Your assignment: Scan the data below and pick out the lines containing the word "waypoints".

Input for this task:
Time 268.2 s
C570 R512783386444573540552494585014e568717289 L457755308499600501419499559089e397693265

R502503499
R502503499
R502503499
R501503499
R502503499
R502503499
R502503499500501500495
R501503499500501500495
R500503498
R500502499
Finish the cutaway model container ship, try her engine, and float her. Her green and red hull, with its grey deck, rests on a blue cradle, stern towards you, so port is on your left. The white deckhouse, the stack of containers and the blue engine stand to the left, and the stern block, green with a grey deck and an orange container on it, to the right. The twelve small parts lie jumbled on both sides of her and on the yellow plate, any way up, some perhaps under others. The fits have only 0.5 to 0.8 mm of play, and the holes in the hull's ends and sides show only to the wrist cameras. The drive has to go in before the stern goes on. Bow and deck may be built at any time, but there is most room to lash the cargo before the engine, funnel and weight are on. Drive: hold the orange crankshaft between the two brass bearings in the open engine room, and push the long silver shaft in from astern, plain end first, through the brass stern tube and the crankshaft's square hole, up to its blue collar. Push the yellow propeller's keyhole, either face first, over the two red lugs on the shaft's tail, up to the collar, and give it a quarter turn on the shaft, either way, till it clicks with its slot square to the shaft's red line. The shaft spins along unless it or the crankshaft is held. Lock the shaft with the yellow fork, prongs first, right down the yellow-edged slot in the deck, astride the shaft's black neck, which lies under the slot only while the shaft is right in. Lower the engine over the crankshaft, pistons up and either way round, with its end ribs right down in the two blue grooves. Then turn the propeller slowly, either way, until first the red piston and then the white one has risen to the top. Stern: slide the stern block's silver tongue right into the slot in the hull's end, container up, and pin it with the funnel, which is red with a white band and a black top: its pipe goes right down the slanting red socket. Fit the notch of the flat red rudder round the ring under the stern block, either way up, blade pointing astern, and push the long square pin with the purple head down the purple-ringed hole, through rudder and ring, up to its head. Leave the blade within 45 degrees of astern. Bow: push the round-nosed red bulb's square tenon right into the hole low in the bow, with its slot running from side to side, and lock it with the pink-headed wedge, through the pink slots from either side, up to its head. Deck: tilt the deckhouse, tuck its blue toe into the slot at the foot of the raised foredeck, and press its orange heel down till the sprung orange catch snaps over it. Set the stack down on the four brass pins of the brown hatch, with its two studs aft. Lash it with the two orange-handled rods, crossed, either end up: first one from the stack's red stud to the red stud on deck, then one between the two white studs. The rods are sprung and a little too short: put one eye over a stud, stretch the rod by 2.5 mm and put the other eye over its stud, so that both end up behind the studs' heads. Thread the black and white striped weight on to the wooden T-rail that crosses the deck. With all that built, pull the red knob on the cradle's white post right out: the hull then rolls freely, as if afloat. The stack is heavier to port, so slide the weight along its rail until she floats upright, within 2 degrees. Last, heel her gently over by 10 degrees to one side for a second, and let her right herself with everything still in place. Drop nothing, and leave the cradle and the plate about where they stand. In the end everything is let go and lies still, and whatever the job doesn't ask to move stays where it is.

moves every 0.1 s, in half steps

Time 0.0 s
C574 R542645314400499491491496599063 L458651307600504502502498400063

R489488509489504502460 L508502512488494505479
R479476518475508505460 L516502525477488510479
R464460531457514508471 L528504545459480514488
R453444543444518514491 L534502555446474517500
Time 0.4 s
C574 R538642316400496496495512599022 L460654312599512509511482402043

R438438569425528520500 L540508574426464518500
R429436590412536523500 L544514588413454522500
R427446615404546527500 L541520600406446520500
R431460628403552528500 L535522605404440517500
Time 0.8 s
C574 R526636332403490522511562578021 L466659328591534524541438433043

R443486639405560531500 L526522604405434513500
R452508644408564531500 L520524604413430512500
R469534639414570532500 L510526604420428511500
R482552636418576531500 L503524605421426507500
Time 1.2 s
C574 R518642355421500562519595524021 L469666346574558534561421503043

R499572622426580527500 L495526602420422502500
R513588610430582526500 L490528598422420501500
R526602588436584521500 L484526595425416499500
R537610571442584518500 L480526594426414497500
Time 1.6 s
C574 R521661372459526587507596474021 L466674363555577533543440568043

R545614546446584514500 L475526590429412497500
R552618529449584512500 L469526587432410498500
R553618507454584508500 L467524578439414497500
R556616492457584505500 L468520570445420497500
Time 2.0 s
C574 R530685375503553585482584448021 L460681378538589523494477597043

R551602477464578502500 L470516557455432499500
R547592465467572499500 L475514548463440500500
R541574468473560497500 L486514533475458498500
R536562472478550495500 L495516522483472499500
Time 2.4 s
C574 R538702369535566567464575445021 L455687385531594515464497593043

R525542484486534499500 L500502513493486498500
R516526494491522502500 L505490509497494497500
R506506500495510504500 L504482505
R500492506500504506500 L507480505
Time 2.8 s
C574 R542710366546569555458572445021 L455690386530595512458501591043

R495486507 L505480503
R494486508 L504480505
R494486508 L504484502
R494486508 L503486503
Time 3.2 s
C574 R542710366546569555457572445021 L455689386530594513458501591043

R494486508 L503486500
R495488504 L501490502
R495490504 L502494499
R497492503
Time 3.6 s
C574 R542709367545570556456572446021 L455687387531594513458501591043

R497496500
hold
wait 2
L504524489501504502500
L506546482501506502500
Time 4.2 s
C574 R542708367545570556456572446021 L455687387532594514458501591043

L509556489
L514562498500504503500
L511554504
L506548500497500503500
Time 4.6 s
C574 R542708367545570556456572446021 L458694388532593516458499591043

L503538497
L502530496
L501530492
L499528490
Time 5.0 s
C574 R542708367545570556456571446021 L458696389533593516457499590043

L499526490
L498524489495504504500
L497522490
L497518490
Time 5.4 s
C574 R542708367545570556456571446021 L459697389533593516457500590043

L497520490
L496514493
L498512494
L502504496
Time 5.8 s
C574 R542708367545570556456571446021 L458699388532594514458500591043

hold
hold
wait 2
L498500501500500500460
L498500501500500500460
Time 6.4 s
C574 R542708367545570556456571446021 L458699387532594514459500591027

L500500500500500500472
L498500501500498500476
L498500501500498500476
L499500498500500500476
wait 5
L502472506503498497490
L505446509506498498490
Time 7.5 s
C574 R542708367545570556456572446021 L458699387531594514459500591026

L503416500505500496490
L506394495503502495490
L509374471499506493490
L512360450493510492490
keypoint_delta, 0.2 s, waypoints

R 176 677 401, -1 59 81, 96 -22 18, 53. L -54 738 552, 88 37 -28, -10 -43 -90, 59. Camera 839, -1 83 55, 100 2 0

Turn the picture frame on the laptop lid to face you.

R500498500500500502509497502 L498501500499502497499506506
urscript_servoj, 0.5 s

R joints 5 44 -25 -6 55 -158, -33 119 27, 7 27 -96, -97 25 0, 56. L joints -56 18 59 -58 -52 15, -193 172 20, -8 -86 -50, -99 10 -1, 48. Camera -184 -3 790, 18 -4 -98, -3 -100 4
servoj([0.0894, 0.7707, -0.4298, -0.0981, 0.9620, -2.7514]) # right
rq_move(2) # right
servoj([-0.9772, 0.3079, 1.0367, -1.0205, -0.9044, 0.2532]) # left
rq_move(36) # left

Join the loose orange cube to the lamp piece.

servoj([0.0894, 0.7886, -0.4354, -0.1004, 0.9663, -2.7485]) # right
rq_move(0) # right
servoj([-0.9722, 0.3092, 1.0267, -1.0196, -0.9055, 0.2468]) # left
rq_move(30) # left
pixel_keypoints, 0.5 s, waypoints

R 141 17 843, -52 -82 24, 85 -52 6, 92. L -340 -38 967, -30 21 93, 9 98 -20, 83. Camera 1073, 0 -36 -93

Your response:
keypoint_delta, 0.2 s, waypoints
pixel_keypoints, 0.5 s, waypoints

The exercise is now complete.